Between July 2010 and June 2011, the scientists tested 16 patients ages 14 to 63 at Addenbrooke’s Hospital in Britain and the University Hospital of Liege in Belgium who had been declared in a vegetative state. For some, the diagnoses had come eight years ago; for others, within the previous month. They had suffered head injuries in a car crash or some other accident, or oxygen had been cut off to their brains, such as from a stroke.
The scientists asked the subjects to imagine making a fist with their right hand and then relaxing it and wiggling all their toes on both feet and then relaxing them. Twelve healthy volunteers were tested for comparison imagining the same things.
Three of the 16 — a surprisingly high 19 percent — generated normal EEG responses hundreds of times in response to the requests. The scientists could find nothing else unusual about them. All were men, ages 29, 35 and 45, who had been declared in a vegetative state three, nine and 23 months earlier.
“It’s like the scenario we’ve seen in medical dramas where the doctor takes the hand of a patient on the side of the road and says, ‘If you can hear me, squeeze my hand,’ ” Owen said. “What we’ve done is exactly the same thing, except we know they can’t move, so we ask them to respond using nothing but their brains. If someone on the side of the road could squeeze your hand more than 200 times, I don’t think anyone would have any doubt that they know where they were and what was going on.”
Owen acknowledged that the findings are both exciting and disturbing.
“We’re all disturbed at the idea of being locked or trapped. It’s like being buried alive,” Owen said. “We’d rather hope that doesn’t exist. But that’s not a reason to turn away from it. It’s really a wake-up call to do something about it.”

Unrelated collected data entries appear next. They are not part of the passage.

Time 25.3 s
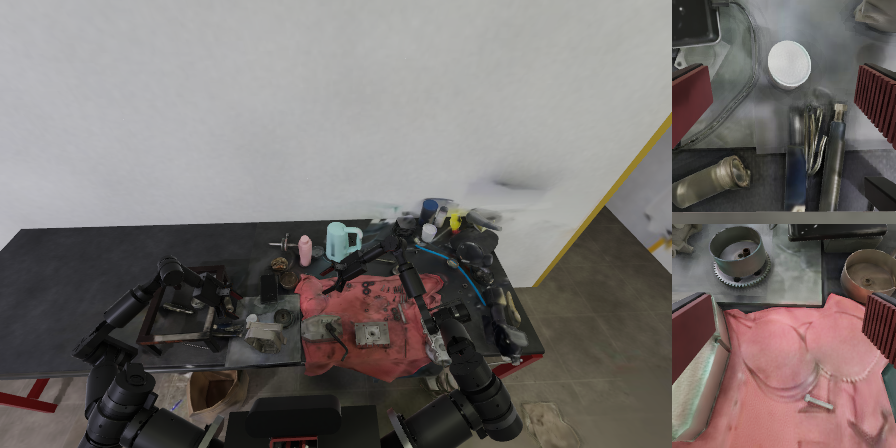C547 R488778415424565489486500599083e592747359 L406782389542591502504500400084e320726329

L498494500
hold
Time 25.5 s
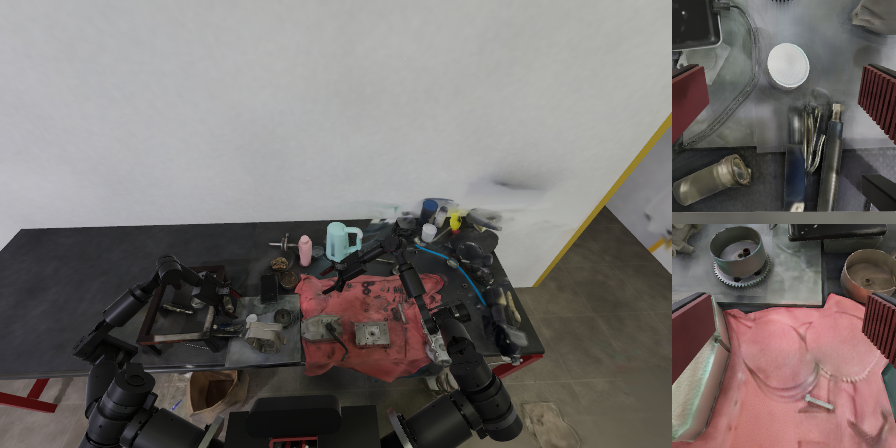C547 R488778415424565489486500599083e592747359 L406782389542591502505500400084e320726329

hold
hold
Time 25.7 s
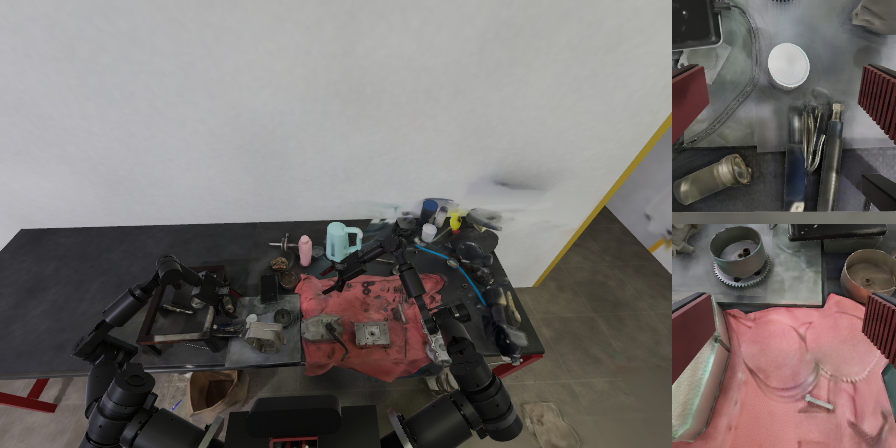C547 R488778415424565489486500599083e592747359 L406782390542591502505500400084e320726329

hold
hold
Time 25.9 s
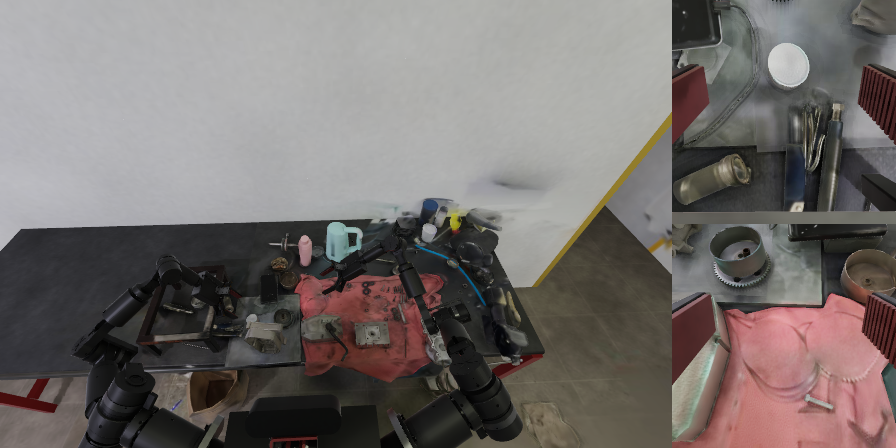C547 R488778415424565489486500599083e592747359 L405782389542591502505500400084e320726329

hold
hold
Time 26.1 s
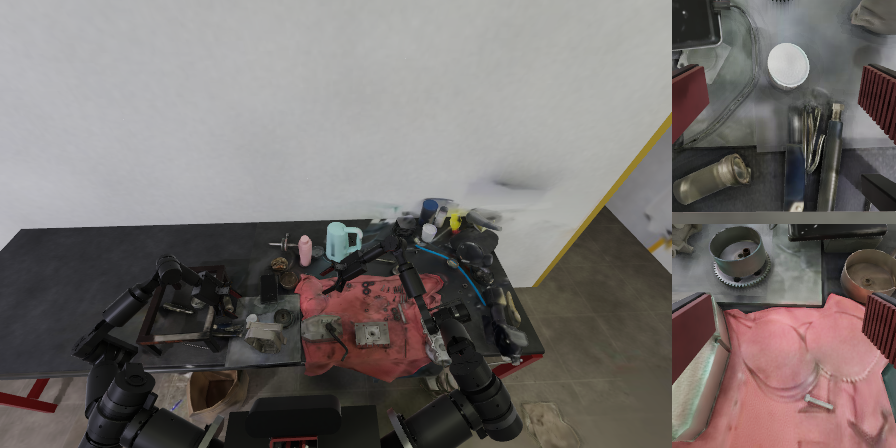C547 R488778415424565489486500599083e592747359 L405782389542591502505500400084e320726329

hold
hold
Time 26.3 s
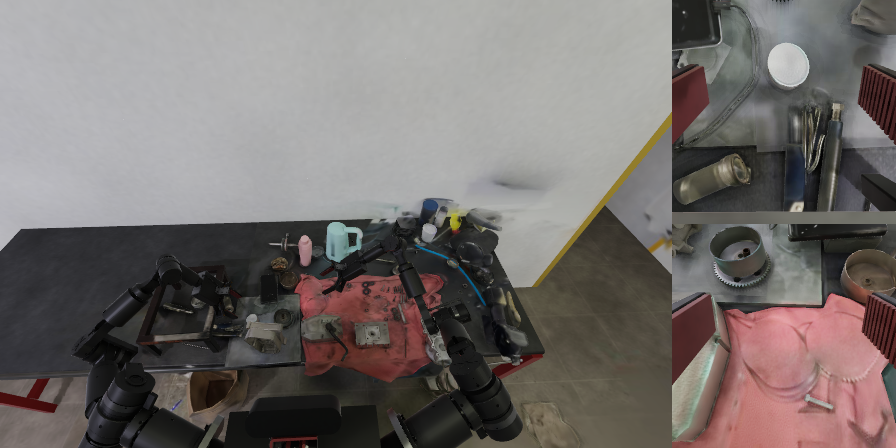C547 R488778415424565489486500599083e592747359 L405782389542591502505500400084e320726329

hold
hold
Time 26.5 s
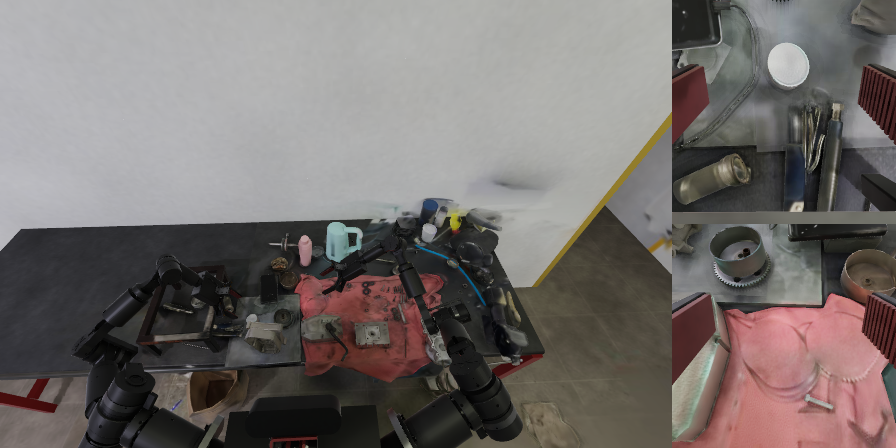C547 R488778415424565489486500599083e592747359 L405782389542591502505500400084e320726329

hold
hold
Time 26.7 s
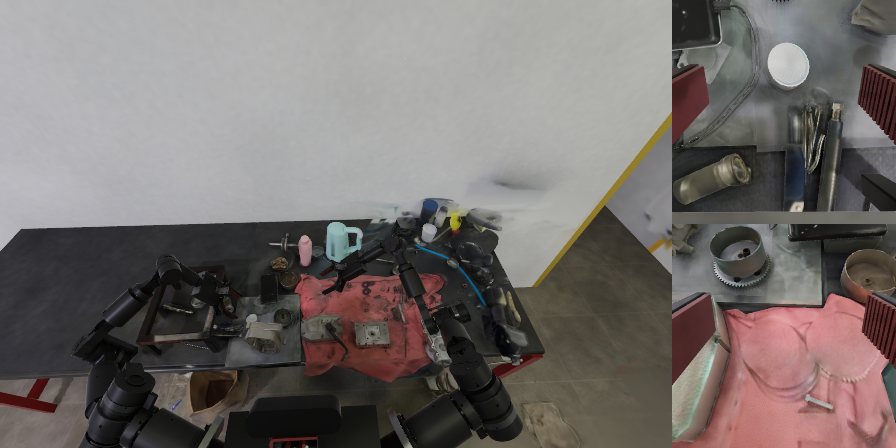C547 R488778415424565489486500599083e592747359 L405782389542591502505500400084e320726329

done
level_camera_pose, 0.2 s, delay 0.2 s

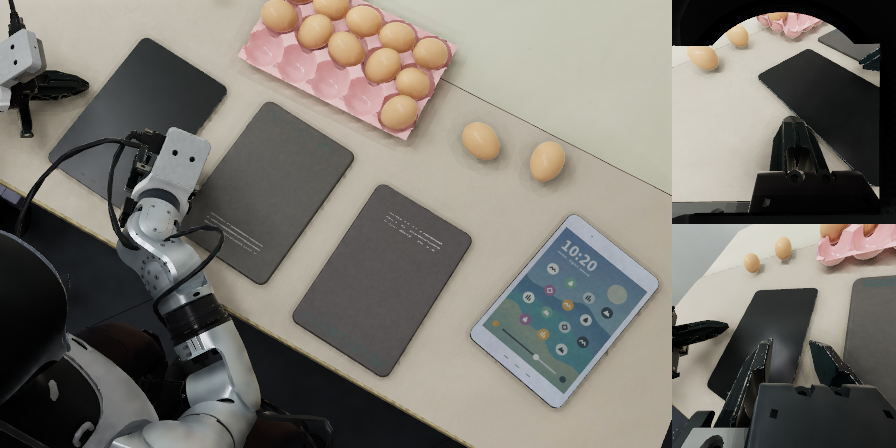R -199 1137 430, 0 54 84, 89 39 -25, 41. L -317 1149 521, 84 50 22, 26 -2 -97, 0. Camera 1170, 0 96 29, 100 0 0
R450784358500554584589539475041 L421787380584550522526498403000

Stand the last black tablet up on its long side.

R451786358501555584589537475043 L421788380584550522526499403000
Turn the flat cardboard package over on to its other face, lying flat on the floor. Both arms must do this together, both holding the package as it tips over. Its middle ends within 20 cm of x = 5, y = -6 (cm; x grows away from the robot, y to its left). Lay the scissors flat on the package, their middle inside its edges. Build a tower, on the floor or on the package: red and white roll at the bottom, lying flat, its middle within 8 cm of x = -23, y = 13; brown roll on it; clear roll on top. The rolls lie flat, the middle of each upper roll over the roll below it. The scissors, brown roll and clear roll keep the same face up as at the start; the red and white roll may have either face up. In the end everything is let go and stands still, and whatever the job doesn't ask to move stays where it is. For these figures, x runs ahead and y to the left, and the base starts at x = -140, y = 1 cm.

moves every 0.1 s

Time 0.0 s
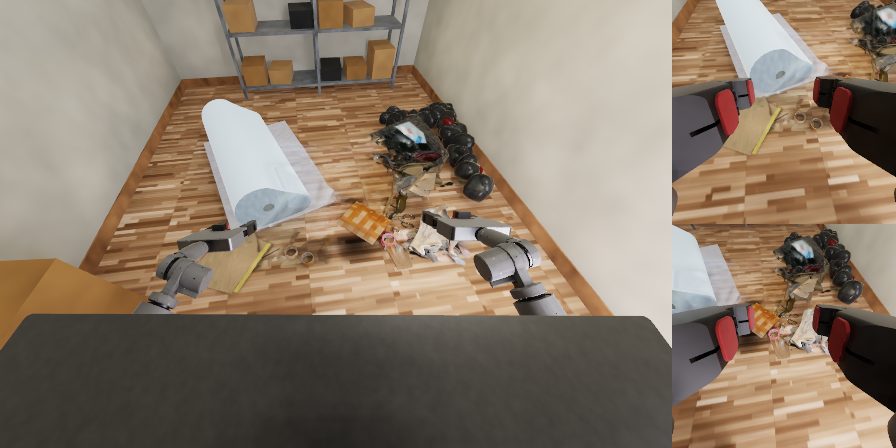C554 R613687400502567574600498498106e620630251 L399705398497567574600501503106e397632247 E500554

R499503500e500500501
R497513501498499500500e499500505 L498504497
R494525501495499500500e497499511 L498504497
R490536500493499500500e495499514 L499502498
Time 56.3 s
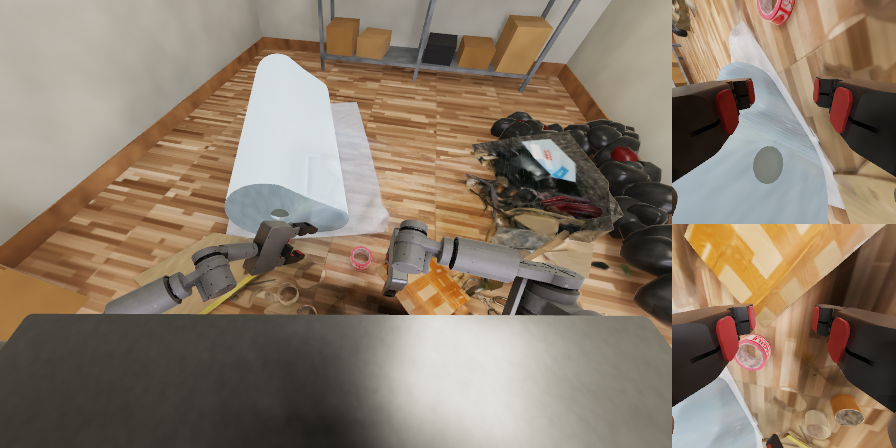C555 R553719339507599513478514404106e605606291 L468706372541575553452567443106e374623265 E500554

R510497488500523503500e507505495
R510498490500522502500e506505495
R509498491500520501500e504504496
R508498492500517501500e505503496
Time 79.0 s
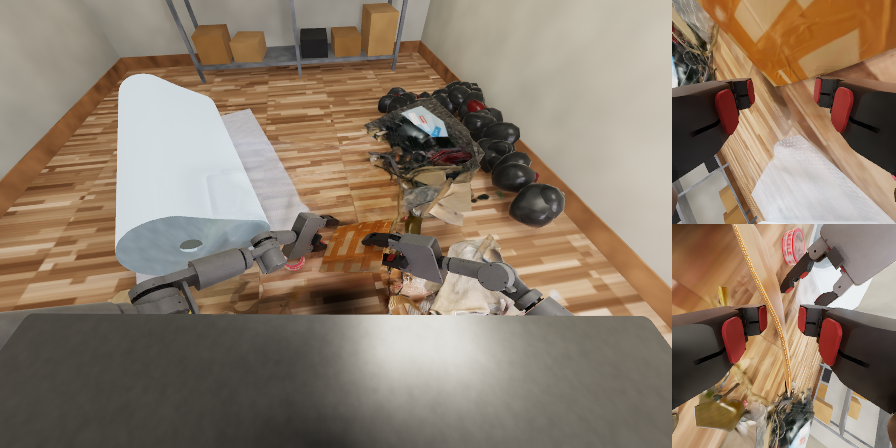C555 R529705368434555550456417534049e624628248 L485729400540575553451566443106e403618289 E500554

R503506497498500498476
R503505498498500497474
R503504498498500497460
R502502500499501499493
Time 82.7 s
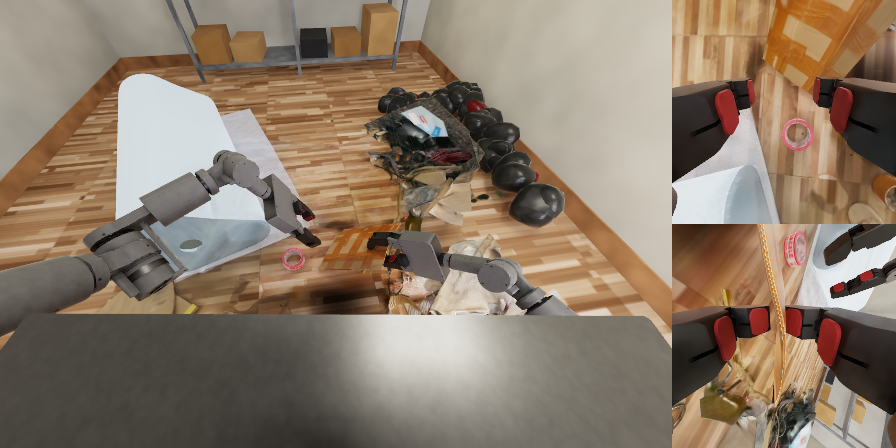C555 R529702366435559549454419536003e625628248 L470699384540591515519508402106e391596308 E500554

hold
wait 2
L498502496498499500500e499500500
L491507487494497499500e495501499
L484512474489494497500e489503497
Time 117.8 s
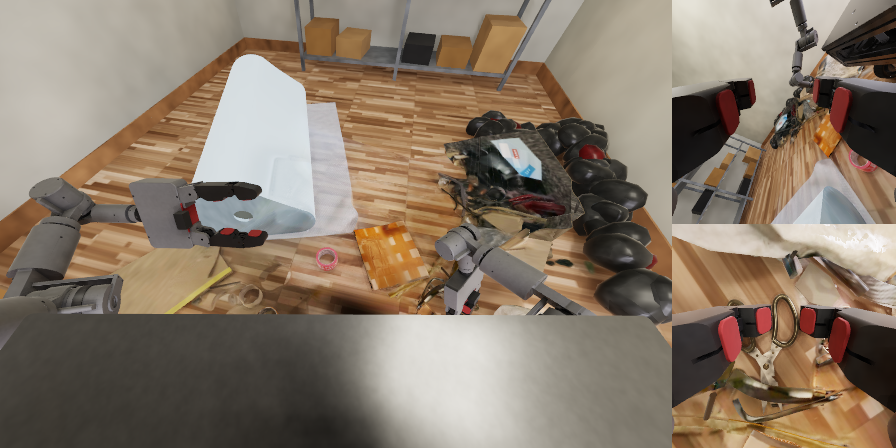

Finding a way to communicate with brain-damaged patients has long been a goal of neuroscientists. It has also been the subject of literature and films, including the 2007 film “The Diving Bell and the Butterfly,” which told the story of French editor Jean-
Dominique Bauby. Bauby, paralyzed in a “locked-in syndrome” by a stroke, could communicate only by blinking his left eye.
The research inevitably raises questions about patients such as Terri Schiavo, a Florida woman in a persistent vegetative state whose family’s dispute over whether to discontinue her care ignited a national debate over the right-to-die issue and congressional intervention in 2005. Schiavo’s brother, Bobby Schindler, said the new study highlights the limits of medicine in providing an accurate diagnosis.
“Regrettably, Terri was never afforded these types of exams,” Schindler wrote in an e-mail to The Washington Post. “Such testing could not have hurt Terri but could have helped her.”
Schindler and others called for a reconsideration of such diagnoses.
“These findings only reinforce our family’s contention that the PVS diagnosis needs to be eliminated — particularly given the fact that it not only dehumanizes the cognitively disabled, but it is being used in some instances to decide whether or not a person should live or die, as it was used in Terri’s case. None of us deserves to be deprived of food and water,” he said.
But experts stressed that the research does not indicate that many patients in vegetative states are necessarily aware or have any hope of recovery.
“Expanded use of EEGs in this population will lead to a new class of very thorny questions,” said Kenneth W. Goodman, a University of Miami bioethicist. “It would be very sad indeed if this and related research engendered doubts that lead to prolonged treatment of the large majority of patients who are accurately diagnosed as vegetative.”